Ikrar menjelaskan bahwa ada beberapa potensi pelanggaran yang mungkin bisa terjadi pada tahapan verfak, diantaranya adalah Panitia Pemungutan Suara (PPS) tidak melakukan verifikasi faktual dilapangan. Hal ini, kata dia, tentunya akan ada sanksi pidana yang dikenakan apabila itu terjadi.
“PPS yang terbukti tidak melakukan verifikasi dilapangan, bisa dikenakan pasal 185B dan pasal 186 UU nomor 10 tahun 2016 tentang Pilkada, dimana sanksi pidana yang paling singkat selama 36 bulan penjara dan denda paling sedikit Rp. 36.000.000,” ucap Ikrar.
Ikrar menyampaikan bahwa potensi pelanggaran berikutnya adalah pendukung yang tidak pernah memberikan dukungan dan mengisi pernyataan tidak mendukung salah satu pasangan calon.
“Hal ini bisa saja mengindikasikan dugaan pelanggaran, dimana ada kemungkinan paslon atau timnya yang sengaja memalsukan dokumen persyaratan dukungan calon perseorangan,” kata Ikrar.
“Selanjutnya ada potensi dugaan pelanggaran yakni pendukung yang berstatus sebagai penyelenggara pemilu,” sambung Ikrar.
Ikrar mengungkapkan, hal tersebut pernah terjadi di Gorontalo pada pemilihan-pemilihan sebelumnya. Pada saat tahapan Verfak, kata dia, ternyata ditemukan ada data penyelenggara Pemilu yang masuk sebagai pendukung salah satu pasangan calon perseorangan, walaupun setelah ditelusuri ternyata yang bersangkutan tidak pernah memberikan dokumen untuk mendukung salah satu paslon.
“Terlepas dari itu semua, kalaupun hal itu sampai benar terjadi, maka oknum penyelenggara pemilu tersebut bisa dikenakan sanksi etik karena sudah berlaku tidak netral atau menjadi partisan”, ujar Ikrar.
Ikrar menuturkan, dugaan pelanggaran yang bisa terjadi selanjutnya yakni adanya pendukung yang berstatus ASN, anggota TNI/Polri, atau Kepala Desa. Jika benar hal itu terjadi, maka bisa memunculkan permasalahan hukum karena bisa melanggar ketentuan yang mengatur tentang netralitas ASN, TNI Polri dan Kepala Desa.

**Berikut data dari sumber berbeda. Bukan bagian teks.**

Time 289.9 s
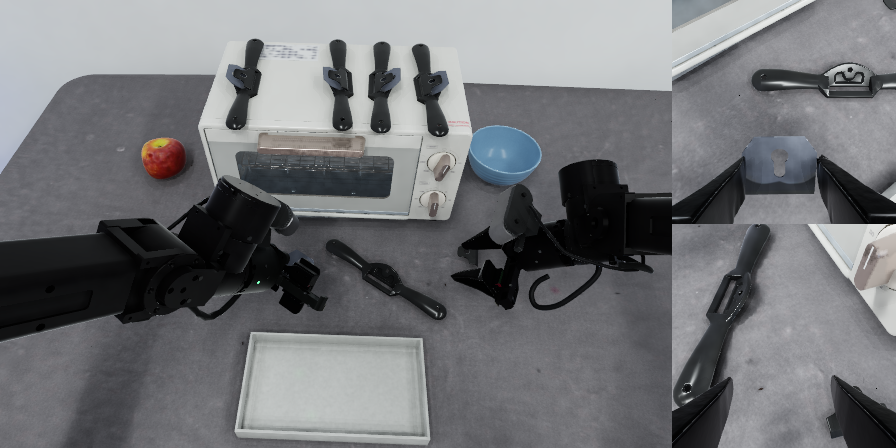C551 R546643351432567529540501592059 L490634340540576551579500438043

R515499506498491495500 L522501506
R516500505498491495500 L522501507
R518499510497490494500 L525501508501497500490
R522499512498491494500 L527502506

“Pada dasarnya, tujuan dilaksanakannya verifikasi faktual yakni untuk mengkroscek tentang kebenaran dan kevalidan data yang dimasukan oleh setiap pasangan calon perseorangan, dan teknisnya verfak ini menggunakan metode sensus dengan bertemu langsung setiap orang yang mendukung”, tegas Ikrar.

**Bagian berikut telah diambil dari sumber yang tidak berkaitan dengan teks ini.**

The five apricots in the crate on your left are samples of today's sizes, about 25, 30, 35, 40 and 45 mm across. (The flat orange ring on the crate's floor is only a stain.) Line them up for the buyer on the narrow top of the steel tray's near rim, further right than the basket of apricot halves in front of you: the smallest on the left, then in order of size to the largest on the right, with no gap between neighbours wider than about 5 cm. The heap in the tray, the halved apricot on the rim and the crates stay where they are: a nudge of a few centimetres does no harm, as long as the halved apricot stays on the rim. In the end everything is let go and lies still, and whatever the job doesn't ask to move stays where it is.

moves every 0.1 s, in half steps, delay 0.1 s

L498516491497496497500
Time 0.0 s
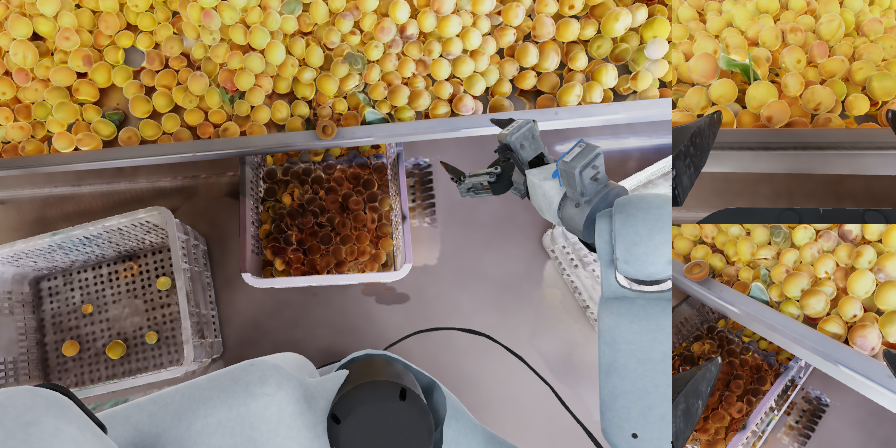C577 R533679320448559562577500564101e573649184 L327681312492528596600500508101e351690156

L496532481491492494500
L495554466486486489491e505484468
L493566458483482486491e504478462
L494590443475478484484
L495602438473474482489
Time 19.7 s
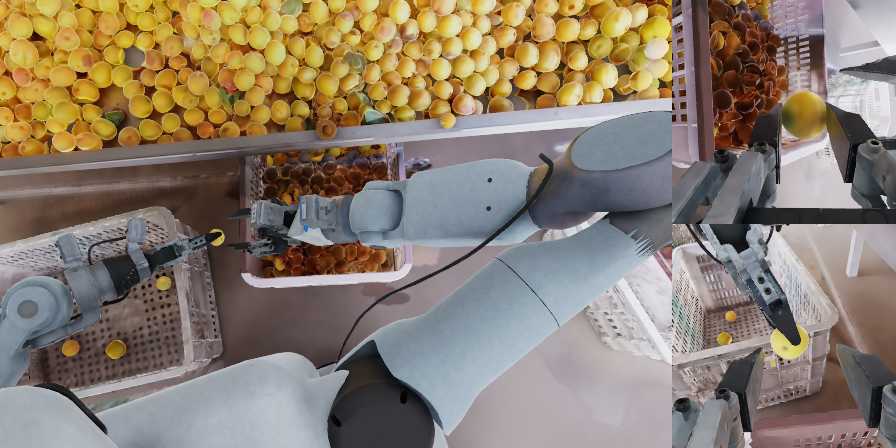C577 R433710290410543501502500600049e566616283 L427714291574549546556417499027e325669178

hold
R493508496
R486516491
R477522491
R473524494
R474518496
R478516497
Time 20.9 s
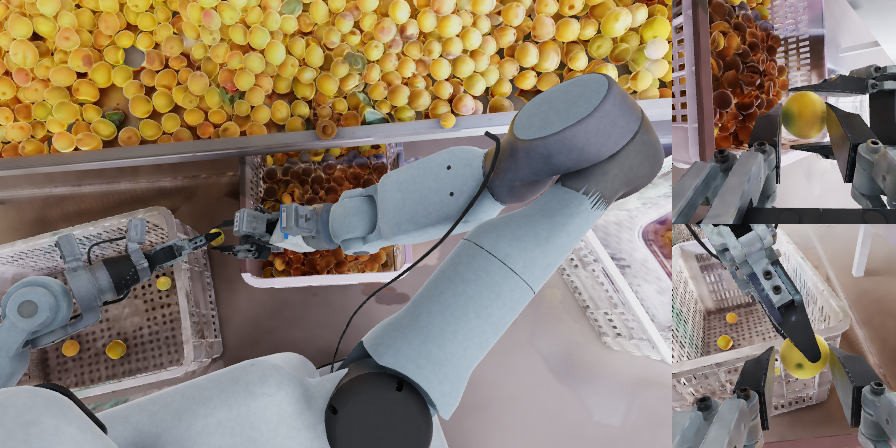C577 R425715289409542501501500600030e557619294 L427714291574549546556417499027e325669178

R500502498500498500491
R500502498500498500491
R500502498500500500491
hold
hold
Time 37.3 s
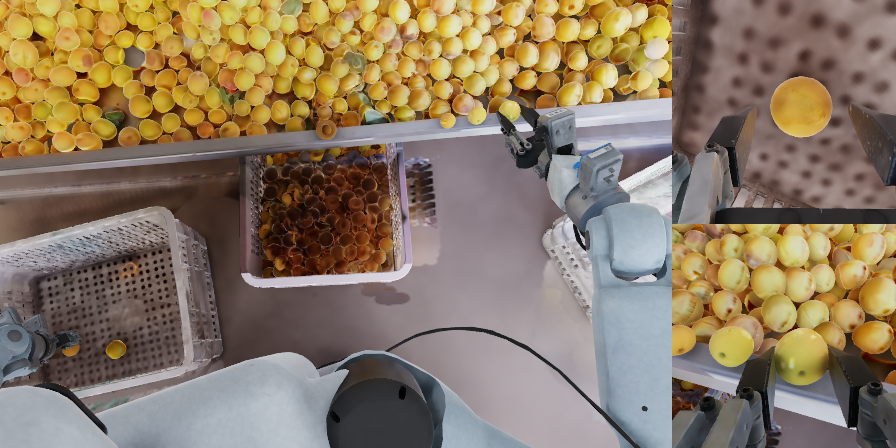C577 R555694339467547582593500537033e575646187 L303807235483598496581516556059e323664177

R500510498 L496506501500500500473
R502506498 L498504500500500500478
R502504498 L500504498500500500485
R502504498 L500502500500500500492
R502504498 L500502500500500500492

“Tahapan Verfak perseorangan ini pernah memakan korban penyelenggara pemilu pada pemilihan kepala daerah tahun 2017 silam, dimana ada salah satu oknum PPS di daerah Boalemo pernah dijatuhi sanksi pidana karena melakukan pelanggaran pada saat verifikasi faktual. Mudah-mudahan preseden buruk ini tidak akan pernah terjadi lagi pada pemilihan tahun ini dan yang akan datang” tandas Ikrar.